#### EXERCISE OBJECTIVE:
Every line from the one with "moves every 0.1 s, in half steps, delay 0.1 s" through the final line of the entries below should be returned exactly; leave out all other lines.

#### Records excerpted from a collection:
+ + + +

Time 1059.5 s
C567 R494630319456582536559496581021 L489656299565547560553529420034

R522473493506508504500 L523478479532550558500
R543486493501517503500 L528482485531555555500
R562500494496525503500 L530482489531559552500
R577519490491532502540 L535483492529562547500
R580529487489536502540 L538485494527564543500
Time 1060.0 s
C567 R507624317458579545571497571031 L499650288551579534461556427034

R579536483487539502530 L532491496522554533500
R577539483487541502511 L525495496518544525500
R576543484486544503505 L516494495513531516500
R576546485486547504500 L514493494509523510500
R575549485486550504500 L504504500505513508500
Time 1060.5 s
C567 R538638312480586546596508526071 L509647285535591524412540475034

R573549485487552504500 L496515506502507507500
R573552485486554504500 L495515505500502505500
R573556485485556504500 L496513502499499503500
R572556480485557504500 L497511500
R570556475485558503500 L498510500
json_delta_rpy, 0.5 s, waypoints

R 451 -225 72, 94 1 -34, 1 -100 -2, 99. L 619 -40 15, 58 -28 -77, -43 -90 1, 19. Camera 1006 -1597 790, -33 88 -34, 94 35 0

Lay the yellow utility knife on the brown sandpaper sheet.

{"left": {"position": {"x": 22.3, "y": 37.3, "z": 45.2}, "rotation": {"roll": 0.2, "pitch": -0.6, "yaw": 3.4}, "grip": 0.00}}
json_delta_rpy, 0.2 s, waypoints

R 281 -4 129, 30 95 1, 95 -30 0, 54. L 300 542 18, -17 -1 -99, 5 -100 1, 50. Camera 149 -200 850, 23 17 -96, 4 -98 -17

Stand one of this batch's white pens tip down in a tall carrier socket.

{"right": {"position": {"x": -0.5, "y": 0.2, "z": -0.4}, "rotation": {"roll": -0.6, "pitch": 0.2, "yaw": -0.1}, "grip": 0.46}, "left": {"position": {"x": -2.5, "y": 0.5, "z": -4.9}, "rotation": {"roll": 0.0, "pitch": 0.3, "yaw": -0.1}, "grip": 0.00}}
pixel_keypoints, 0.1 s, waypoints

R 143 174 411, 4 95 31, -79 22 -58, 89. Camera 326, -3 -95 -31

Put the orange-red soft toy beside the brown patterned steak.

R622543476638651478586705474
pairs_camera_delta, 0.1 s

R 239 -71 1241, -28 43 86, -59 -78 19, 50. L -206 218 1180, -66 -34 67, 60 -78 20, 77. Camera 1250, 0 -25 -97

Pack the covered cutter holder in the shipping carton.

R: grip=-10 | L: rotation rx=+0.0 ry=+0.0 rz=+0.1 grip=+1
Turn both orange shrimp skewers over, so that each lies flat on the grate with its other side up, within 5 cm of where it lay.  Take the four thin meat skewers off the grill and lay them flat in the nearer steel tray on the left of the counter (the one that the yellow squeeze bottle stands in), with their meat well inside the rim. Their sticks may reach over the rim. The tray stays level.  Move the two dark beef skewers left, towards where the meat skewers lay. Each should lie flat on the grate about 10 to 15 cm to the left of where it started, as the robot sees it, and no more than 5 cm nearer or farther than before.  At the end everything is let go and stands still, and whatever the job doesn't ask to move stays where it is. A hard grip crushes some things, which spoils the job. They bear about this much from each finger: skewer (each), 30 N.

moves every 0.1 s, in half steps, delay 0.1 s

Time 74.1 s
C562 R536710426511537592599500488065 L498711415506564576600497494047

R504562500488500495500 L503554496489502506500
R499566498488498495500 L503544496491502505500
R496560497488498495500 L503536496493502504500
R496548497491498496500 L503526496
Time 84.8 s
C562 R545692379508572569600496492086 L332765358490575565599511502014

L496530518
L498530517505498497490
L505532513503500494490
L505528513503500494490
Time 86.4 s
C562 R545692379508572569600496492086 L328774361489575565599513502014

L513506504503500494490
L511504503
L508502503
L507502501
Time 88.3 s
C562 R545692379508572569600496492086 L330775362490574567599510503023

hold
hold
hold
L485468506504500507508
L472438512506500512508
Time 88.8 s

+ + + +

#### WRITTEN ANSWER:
moves every 0.1 s, in half steps, delay 0.1 s

Time 74.1 s
C562 R536710426511537592599500488065 L498711415506564576600497494047

R504562500488500495500 L503554496489502506500
R499566498488498495500 L503544496491502505500
R496560497488498495500 L503536496493502504500
R496548497491498496500 L503526496
Time 84.8 s
C562 R545692379508572569600496492086 L332765358490575565599511502014

L496530518
L498530517505498497490
L505532513503500494490
L505528513503500494490
Time 86.4 s
C562 R545692379508572569600496492086 L328774361489575565599513502014

L513506504503500494490
L511504503
L508502503
L507502501
Time 88.3 s
C562 R545692379508572569600496492086 L330775362490574567599510503023

hold
hold
hold
L485468506504500507508
L472438512506500512508
Time 88.8 s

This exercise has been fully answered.